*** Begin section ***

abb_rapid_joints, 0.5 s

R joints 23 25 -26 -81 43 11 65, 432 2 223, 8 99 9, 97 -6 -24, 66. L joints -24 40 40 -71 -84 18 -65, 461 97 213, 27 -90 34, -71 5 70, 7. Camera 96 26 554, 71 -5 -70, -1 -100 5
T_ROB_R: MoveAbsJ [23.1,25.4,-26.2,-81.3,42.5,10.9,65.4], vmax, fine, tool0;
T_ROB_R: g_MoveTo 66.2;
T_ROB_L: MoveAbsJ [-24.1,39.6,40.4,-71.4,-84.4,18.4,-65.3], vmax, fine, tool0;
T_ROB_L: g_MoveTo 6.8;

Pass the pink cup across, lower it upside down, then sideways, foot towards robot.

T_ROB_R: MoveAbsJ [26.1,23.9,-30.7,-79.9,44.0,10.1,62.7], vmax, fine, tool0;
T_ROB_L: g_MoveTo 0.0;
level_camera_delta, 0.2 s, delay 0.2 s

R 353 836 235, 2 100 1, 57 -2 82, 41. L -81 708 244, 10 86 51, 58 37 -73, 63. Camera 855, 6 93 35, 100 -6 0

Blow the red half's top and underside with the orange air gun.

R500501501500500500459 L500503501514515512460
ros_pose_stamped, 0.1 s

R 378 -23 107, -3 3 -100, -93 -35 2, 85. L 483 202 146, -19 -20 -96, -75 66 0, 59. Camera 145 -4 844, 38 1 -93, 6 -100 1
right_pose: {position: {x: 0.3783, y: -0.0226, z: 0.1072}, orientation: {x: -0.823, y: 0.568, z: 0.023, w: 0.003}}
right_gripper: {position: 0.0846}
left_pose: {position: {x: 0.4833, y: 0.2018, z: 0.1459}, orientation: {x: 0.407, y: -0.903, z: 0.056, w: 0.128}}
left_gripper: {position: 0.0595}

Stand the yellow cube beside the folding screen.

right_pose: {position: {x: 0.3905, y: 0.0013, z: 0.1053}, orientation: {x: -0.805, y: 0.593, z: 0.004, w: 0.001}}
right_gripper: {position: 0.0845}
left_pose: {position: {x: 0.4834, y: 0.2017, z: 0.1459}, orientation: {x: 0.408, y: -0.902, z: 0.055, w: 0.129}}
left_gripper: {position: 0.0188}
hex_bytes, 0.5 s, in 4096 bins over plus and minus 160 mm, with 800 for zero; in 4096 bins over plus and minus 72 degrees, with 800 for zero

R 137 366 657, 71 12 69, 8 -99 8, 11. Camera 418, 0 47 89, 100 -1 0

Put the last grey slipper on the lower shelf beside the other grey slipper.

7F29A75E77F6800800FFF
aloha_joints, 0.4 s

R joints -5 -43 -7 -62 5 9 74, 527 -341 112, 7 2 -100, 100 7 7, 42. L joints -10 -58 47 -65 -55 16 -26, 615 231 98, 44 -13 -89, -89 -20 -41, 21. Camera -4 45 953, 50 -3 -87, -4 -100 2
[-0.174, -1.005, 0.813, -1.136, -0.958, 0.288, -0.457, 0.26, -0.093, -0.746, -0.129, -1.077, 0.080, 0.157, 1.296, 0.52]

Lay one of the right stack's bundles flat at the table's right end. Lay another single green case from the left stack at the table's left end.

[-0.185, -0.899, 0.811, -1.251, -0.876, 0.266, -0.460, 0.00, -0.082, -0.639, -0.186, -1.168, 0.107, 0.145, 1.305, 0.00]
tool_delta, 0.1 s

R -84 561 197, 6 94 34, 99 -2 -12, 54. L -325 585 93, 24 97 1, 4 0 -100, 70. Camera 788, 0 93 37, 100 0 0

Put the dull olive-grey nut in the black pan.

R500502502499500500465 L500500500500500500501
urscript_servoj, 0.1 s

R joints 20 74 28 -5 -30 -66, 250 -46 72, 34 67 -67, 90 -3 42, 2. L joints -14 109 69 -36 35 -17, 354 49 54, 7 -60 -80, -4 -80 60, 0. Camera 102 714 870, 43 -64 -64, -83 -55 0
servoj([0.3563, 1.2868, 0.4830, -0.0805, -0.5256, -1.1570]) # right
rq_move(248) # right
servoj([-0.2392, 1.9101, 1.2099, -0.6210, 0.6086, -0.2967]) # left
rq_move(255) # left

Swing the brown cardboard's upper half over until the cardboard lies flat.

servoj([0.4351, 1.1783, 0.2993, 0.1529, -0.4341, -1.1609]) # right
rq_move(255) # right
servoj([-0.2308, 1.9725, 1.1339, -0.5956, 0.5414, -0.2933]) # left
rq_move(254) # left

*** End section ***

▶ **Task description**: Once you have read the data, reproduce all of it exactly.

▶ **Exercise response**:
abb_rapid_joints, 0.5 s

R joints 23 25 -26 -81 43 11 65, 432 2 223, 8 99 9, 97 -6 -24, 66. L joints -24 40 40 -71 -84 18 -65, 461 97 213, 27 -90 34, -71 5 70, 7. Camera 96 26 554, 71 -5 -70, -1 -100 5
T_ROB_R: MoveAbsJ [23.1,25.4,-26.2,-81.3,42.5,10.9,65.4], vmax, fine, tool0;
T_ROB_R: g_MoveTo 66.2;
T_ROB_L: MoveAbsJ [-24.1,39.6,40.4,-71.4,-84.4,18.4,-65.3], vmax, fine, tool0;
T_ROB_L: g_MoveTo 6.8;

Pass the pink cup across, lower it upside down, then sideways, foot towards robot.

T_ROB_R: MoveAbsJ [26.1,23.9,-30.7,-79.9,44.0,10.1,62.7], vmax, fine, tool0;
T_ROB_L: g_MoveTo 0.0;
level_camera_delta, 0.2 s, delay 0.2 s

R 353 836 235, 2 100 1, 57 -2 82, 41. L -81 708 244, 10 86 51, 58 37 -73, 63. Camera 855, 6 93 35, 100 -6 0

Blow the red half's top and underside with the orange air gun.

R500501501500500500459 L500503501514515512460
ros_pose_stamped, 0.1 s

R 378 -23 107, -3 3 -100, -93 -35 2, 85. L 483 202 146, -19 -20 -96, -75 66 0, 59. Camera 145 -4 844, 38 1 -93, 6 -100 1
right_pose: {position: {x: 0.3783, y: -0.0226, z: 0.1072}, orientation: {x: -0.823, y: 0.568, z: 0.023, w: 0.003}}
right_gripper: {position: 0.0846}
left_pose: {position: {x: 0.4833, y: 0.2018, z: 0.1459}, orientation: {x: 0.407, y: -0.903, z: 0.056, w: 0.128}}
left_gripper: {position: 0.0595}

Stand the yellow cube beside the folding screen.

right_pose: {position: {x: 0.3905, y: 0.0013, z: 0.1053}, orientation: {x: -0.805, y: 0.593, z: 0.004, w: 0.001}}
right_gripper: {position: 0.0845}
left_pose: {position: {x: 0.4834, y: 0.2017, z: 0.1459}, orientation: {x: 0.408, y: -0.902, z: 0.055, w: 0.129}}
left_gripper: {position: 0.0188}
hex_bytes, 0.5 s, in 4096 bins over plus and minus 160 mm, with 800 for zero; in 4096 bins over plus and minus 72 degrees, with 800 for zero

R 137 366 657, 71 12 69, 8 -99 8, 11. Camera 418, 0 47 89, 100 -1 0

Put the last grey slipper on the lower shelf beside the other grey slipper.

7F29A75E77F6800800FFF
aloha_joints, 0.4 s

R joints -5 -43 -7 -62 5 9 74, 527 -341 112, 7 2 -100, 100 7 7, 42. L joints -10 -58 47 -65 -55 16 -26, 615 231 98, 44 -13 -89, -89 -20 -41, 21. Camera -4 45 953, 50 -3 -87, -4 -100 2
[-0.174, -1.005, 0.813, -1.136, -0.958, 0.288, -0.457, 0.26, -0.093, -0.746, -0.129, -1.077, 0.080, 0.157, 1.296, 0.52]

Lay one of the right stack's bundles flat at the table's right end. Lay another single green case from the left stack at the table's left end.

[-0.185, -0.899, 0.811, -1.251, -0.876, 0.266, -0.460, 0.00, -0.082, -0.639, -0.186, -1.168, 0.107, 0.145, 1.305, 0.00]
tool_delta, 0.1 s

R -84 561 197, 6 94 34, 99 -2 -12, 54. L -325 585 93, 24 97 1, 4 0 -100, 70. Camera 788, 0 93 37, 100 0 0

Put the dull olive-grey nut in the black pan.

R500502502499500500465 L500500500500500500501
urscript_servoj, 0.1 s

R joints 20 74 28 -5 -30 -66, 250 -46 72, 34 67 -67, 90 -3 42, 2. L joints -14 109 69 -36 35 -17, 354 49 54, 7 -60 -80, -4 -80 60, 0. Camera 102 714 870, 43 -64 -64, -83 -55 0
servoj([0.3563, 1.2868, 0.4830, -0.0805, -0.5256, -1.1570]) # right
rq_move(248) # right
servoj([-0.2392, 1.9101, 1.2099, -0.6210, 0.6086, -0.2967]) # left
rq_move(255) # left

Swing the brown cardboard's upper half over until the cardboard lies flat.

servoj([0.4351, 1.1783, 0.2993, 0.1529, -0.4341, -1.1609]) # right
rq_move(255) # right
servoj([-0.2308, 1.9725, 1.1339, -0.5956, 0.5414, -0.2933]) # left
rq_move(254) # left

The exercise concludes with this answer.